PEAM: 마인크래프트에서 대조적 경험 내재화를 통한 파라미터 기반 체화 에이전트 메모리

초록

본 논문에서는 Minecraft 환경에서 에이전트 메모리를 추론 시점 검색에서 경험을 통해 내재화된 파라미터 상주 기술로 변환하는 PEAM(Parametric Embodied Agent Memory) 프레임워크를 제안한다. PEAM은 개방형 추론을 위한 느린 숙고형 LLM과 통합된 기술의 반사적 실행을 위한 빠른 파라메트릭 모듈을 결합한다. 빠른 모듈은 범주별로 물리적으로 분리된 어댑터를 갖춘 다중 모달 Mixture-of-Experts LoRA 아키텍처로, 파괴적 망각 없이 파라미터 수준의 지속적 학습을 가능하게 한다. 실패를 최우선 학습 신호로 처리하여, 실패-수정 궤적 쌍을 행동 복제 및 대조적 목표 함수를 결합한 방식으로 내재화함으로써, 에이전트는 성공하는 방법뿐만 아니라 수정된 행동이 실패와 어떻게 다른지도 학습한다. 통합을 제어하기 위해, PEAM은 어떤 경험을 내재화할지 결정하는 파라미터화 적합도 점수와, 언제 내재화할지를 결정하는 척도 없는 자기 트리거 통합 메커니즘을 도입한다. 이 메커니즘은 작업별 수동 조정 임계값 없이 트리거가 작업 분포를 가로질러 전이됨에 따라 에이전트가 스스로 진화하게 한다. Minecraft 실험에서 PEAM은 장기 과제 수행 능력을 향상시키고, 이전에 통합된 기술에 대한 망각을 완화하며, 검색 기반 체화 에이전트 및 파라메트릭 메모리 변형에 비해 파라메트릭 대비 검색 효율을 개선함을 보여준다.

English

We present PEAM, a Parametric Embodied Agent Memory framework in Minecraft that transforms agent memory from inference-time retrieval into parameter-resident skills internalized through experience. PEAM pairs a slow deliberative LLM for open-ended reasoning with a fast parametric module for reflexive execution of consolidated skills. The fast module is a multimodal Mixture-of-Experts LoRA architecture with per-category physically isolated adapters, enabling parameter-level continual learning without catastrophic forgetting. We treat failure as a first-class training signal: failure--correction trajectory pairs are internalized through a joint behavioral-cloning and contrastive objective, so the agent learns not only what succeeds but also how corrected actions differ from failed ones.
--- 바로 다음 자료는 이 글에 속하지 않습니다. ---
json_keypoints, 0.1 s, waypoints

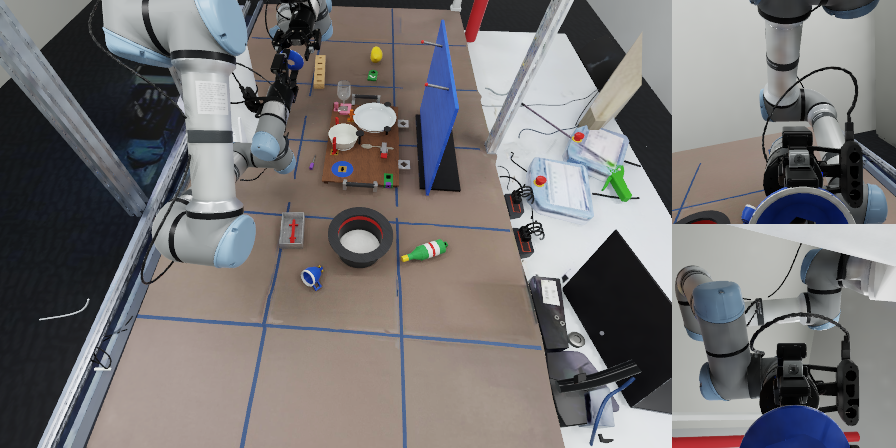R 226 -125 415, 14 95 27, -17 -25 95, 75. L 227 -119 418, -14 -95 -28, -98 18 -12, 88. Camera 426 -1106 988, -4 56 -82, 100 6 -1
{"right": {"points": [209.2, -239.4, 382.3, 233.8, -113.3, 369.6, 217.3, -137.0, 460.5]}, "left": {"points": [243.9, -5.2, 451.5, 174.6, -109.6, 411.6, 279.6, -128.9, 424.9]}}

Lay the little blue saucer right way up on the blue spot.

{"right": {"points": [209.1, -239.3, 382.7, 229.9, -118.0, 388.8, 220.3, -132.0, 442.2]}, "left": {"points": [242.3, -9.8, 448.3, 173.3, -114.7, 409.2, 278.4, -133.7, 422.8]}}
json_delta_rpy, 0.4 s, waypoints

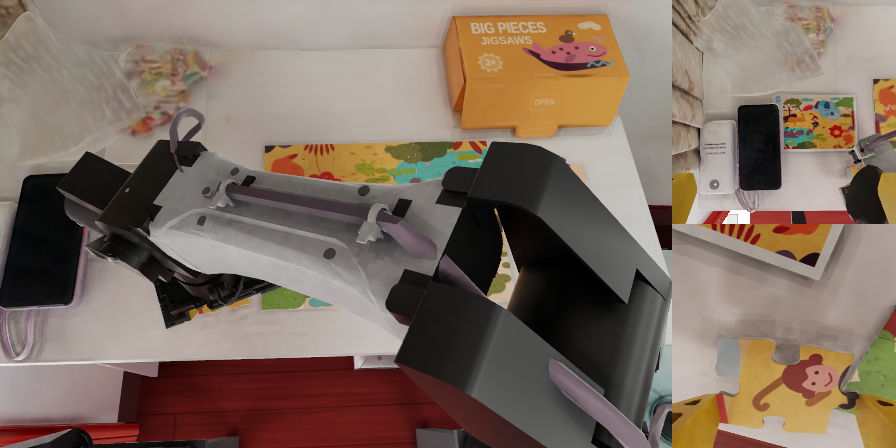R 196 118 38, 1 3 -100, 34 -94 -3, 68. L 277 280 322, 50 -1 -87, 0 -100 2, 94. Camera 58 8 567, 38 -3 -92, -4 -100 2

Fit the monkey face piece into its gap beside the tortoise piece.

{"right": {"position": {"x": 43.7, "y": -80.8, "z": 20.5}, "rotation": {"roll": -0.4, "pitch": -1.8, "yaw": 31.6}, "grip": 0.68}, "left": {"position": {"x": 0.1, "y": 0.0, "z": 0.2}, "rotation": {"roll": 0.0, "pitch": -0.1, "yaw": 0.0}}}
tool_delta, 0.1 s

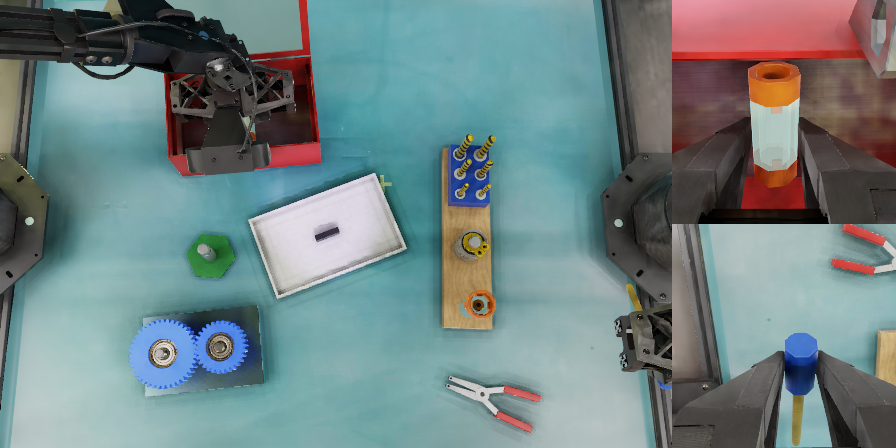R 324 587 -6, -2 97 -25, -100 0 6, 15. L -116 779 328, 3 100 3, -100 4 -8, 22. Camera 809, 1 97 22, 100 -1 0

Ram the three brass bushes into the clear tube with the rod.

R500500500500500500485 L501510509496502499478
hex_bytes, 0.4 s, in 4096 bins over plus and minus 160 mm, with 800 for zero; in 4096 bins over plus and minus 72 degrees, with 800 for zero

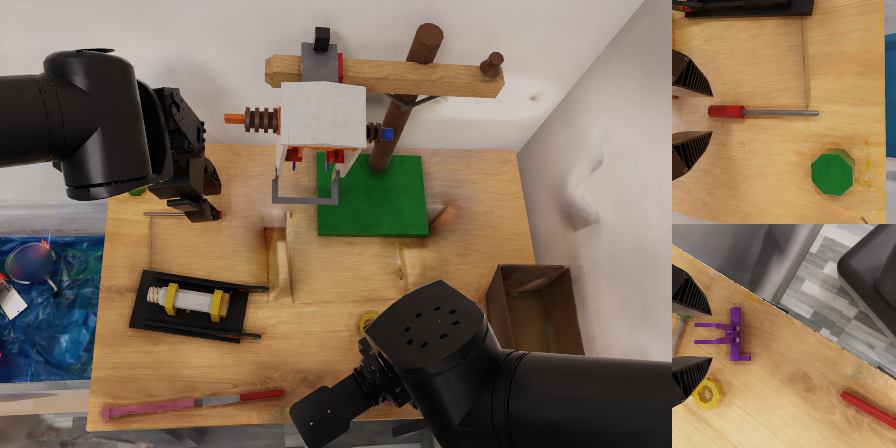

To govern consolidation, PEAM introduces a parameterization-worthiness score for deciding which experience should be internalized, and a scale-free self-triggered consolidation mechanism for deciding when to internalize without task-specific hand-tuned thresholds, making the agent self-evolving as the trigger transfers across task distributions without re-tuning. Experiments in Minecraft show that PEAM improves long-horizon task performance, mitigates forgetting on previously consolidated skills, and improves parametric-versus-retrieval efficiency over retrieval-based embodied agents and parametric memory variants.